Bharti Airtel has said that the money would be used for treasury activities, including refinancing, and for paying off spectrum dues. Jio meanwhile hasn’t specified details of end use although data compiled by Bloomberg show that it has significant repayments due in the next few years.

The perceived advantage of Jio

What are the perceived advantages that Jio has? Have TRAI regulations benefitted Jio? What are the changes that other telcos have had to make in order to stay competitive? What has happened to those companies that have not managed to stay afloat? What has happened to their subscribers? What about data share and how does Jio fare there? In its mode to aggressively expand and acquire subscribers, does Jio have a plan for the long game? In the coming weeks, this will be our focus – what is the disruption in the galaxy? And how is each side faring? We have not even touched upon broadband and other services that these telecom operators provide. These are all questions we have to take time to answer, which is why Telecom Wars is a series, and this merely its first Episode.
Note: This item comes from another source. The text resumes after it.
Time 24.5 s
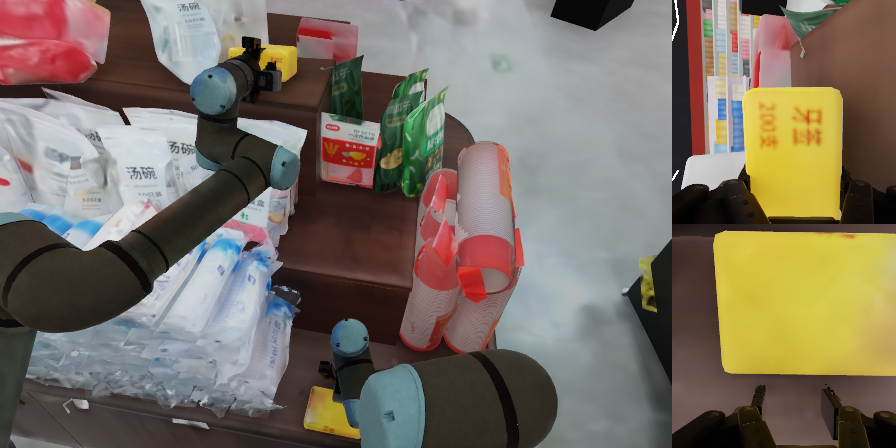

There we have it – the Telecom Wars, and we have barely scratched the surface. Today’s focus, on Episode One, was on Airtel and the challenges it is facing in the wake of Jio. “In my view, Airtel’s best scenario is if Jio can be stopped and if pricing can come back to normal,” says Rohit Prasad, a professor at the Management Development Institute (MDI) and an observer of the telecom industry. “The second best scenario is the government bails out the telecom industry by making various kinds of concessions, and that second best scenario might come to pass.”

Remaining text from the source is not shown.